Decades of unchecked growth in the California hospice industry will come to a halt Jan. 1, when a moratorium on new licenses takes effect along with reforms aimed at curbing widespread fraud in end-of-life care.
The licensing moratorium and a crackdown on kickbacks and patient-recruiting schemes are at the heart of legislative reforms outlined in two bills largely spurred by a Los Angeles Times investigation of the state’s booming hospice business last year.
Gov. Gavin Newsom signed the bills into law Monday. An extensive examination by the state auditor also is underway to identify deficiencies and recommend improvements to hospice licensing and oversight.
“The new laws won’t stop the rampant fraud and abuse The Times exposed, but they are good first steps while the state auditor’s office conducts its investigation on the need for comprehensive reform of hospice oversight in California,” said Michael Connors, a long-term care advocate with California Advocates for Nursing Home Reform.
The Times investigation, published in December, found that explosive growth in hospice providers has transformed end-of-life care that was once the realm of charities and religious groups into a multibillion-dollar business dominated by profit-driven operators.
The rapid expansion has spawned widespread fraud, negligence and mistreatment of some of California’s most vulnerable residents, the newspaper found.
Over the last 20 years, the number of U.S. providers has roughly doubled, while Medicare spending on hospice care has grown by more than six times, to nearly $21 billion a year. More than 1.6 million Medicare beneficiaries now receive care from about 5,000 hospices, the vast majority of them for-profit operators.
Los Angeles County’s hospices multiplied sixfold in the last decade, accounting for more than half of the state’s roughly 1,200 Medicare-certified providers last year, The Times’ analysis of federal healthcare data showed.
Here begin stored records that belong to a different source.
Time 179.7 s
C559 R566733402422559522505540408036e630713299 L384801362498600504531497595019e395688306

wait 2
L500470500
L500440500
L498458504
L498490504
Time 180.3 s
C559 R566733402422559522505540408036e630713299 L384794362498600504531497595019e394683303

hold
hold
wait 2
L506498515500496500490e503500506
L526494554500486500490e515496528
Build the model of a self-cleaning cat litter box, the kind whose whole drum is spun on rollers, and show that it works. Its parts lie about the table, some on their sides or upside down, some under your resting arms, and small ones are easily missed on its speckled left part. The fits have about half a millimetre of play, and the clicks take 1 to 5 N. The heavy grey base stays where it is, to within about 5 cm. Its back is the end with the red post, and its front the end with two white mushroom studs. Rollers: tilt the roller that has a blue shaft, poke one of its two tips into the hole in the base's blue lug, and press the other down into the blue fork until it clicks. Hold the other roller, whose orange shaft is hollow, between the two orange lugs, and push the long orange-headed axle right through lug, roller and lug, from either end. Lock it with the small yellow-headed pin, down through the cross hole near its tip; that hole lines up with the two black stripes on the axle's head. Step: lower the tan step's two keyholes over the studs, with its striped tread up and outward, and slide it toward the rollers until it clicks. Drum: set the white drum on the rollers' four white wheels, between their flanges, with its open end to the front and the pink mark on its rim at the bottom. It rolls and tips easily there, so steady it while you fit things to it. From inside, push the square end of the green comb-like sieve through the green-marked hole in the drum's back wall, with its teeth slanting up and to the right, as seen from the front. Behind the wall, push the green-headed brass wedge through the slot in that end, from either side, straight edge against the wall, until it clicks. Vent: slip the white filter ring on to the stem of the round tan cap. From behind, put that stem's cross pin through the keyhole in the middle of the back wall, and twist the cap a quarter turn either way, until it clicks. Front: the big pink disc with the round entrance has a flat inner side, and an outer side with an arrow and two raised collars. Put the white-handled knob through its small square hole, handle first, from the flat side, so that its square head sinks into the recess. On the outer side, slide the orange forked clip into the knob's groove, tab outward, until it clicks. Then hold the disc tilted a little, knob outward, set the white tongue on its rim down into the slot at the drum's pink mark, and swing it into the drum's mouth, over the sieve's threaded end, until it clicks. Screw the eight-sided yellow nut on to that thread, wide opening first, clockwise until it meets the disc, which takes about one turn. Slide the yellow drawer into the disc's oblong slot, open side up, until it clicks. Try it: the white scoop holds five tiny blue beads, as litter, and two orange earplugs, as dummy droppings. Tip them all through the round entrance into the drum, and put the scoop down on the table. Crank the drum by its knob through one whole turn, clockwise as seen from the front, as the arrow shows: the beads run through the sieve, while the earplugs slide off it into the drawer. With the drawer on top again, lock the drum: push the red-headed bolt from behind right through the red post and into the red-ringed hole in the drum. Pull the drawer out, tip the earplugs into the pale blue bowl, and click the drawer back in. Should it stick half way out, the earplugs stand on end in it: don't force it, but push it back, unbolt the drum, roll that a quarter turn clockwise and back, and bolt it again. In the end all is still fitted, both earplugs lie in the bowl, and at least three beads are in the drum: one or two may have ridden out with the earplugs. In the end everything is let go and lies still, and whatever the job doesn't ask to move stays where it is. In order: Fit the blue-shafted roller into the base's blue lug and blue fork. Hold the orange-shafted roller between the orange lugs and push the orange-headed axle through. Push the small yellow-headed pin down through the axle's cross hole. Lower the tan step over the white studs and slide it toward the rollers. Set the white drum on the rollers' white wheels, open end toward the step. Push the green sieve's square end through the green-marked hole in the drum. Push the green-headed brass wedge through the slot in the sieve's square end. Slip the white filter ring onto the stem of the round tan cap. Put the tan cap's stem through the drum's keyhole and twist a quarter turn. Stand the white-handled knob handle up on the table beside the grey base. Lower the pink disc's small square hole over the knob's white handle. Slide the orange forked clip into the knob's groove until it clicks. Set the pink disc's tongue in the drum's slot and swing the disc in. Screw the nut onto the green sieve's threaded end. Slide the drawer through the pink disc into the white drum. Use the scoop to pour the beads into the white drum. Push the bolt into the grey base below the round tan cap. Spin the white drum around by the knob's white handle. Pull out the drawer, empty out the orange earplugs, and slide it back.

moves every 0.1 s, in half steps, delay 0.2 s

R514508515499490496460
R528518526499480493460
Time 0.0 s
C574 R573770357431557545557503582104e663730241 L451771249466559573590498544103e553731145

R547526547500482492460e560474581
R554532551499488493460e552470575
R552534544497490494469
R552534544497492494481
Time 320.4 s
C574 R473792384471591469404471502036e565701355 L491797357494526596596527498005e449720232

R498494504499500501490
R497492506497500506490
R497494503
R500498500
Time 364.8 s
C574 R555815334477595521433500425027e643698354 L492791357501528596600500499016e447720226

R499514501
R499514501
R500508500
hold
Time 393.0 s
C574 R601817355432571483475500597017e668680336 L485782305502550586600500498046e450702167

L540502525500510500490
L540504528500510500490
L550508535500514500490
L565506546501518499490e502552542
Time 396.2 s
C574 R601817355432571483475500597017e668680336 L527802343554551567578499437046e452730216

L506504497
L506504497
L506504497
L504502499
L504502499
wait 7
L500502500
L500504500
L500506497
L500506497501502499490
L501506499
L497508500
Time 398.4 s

Scores of hospices have sprung up along a corridor stretching west from the San Gabriel Valley through the San Fernando Valley, which had the highest concentration of providers in the nation.
Glendale had 60 hospices, while Burbank had 61 and Van Nuys 63. New York state and Florida each had fewer than 50.
The moratorium is tied to a comprehensive audit requested by state Sen. Ben Allen (D-Santa Monica), the author of Senate Bill 664, which mandates it.
“We have grave concerns that current regulations fall short of addressing the dramatic increase in the licensing of hospice care providers, some of which appear to be undermining the quality of patient care,” Allen and state Sen. Henry Stern (D-Los Angeles) wrote in May requesting the audit.
The moratorium — which includes exemptions for pending applications and for those that can document a need for a new hospice in a particular geographic area — will remain in effect for 365 days after the audit report is published, which is projected to be in March, according to the auditor’s office. Officials say the wide-ranging audit will:
- Evaluate the growth of hospice providers in California over the last decade, as well as factors that led to it, and determine whether other states have experienced similar expansion and taken steps to address it.
- Assess the scope of hospice fraud and abuse in California and their impact on the Medicare and Medi-Cal programs, which pay for most end-of-life care.
- Identify the most prevalent types of hospice fraud and whether state regulators could do more to protect older Californians.
- Evaluate the effectiveness of California’s systems to identify, address, prosecute and deter hospice fraud and whether more resources are needed.
- Assess the effectiveness and comprehensiveness of state systems to screen and license new hospice providers.
A second bill signed by Newsom addresses another of The Times’ key findings, namely that intense competition for new patients has spawned a cottage industry of kickbacks to crooked doctors and recruiters who target prospective patients at retirement homes and other venues.
To qualify for hospice, patients must be certified as terminally ill by their attending physicians, if they have them, and by a hospice doctor.
But many of those signed up by recruiters with promises of medical care, equipment or housekeeping services were not dying, The Times found. Some later learned they had signed away their rights to lifesaving emergency medical treatment.
Sponsored by Assemblywoman Jacqui Irwin (D-Thousand Oaks), Assembly Bill 1280 prohibits hospice providers or their agents from paying recruiters or others for patient referrals.
“We have a responsibility to ensure that patients who are at the end of life receive the right care that addresses the patients’ and family needs,” Irwin said, adding that the new law will prohibit all forms of payments, including cash and gift cards, used to induce the selection of a hospice.
“It also requires that information about hospice care be provided in a manner that is understandable to the patient and their caregivers, and that the assessment for the patient accurately identifies the patients’ needs for hospice care and services,” she said.
Many of the state’s hospices are small operations, run by people with little or no healthcare experience. There are few qualifications for starting or operating a hospice beyond having a clean felony record and getting a state license and Medicare certification, a process that costs only a few thousand dollars.
Connors, the patient advocate, cited a litany of further reforms needed: better screening of prospective operators; annual inspections; a complaint hotline; immediate investigations of complaints; sanctions on substandard providers; and access to online information that helps the public “distinguish good hospices from bad ones.”
“A lot depends on what comes of the state audit that is underway,” he said. “Hopefully it will pave the way for comprehensive oversight reforms.”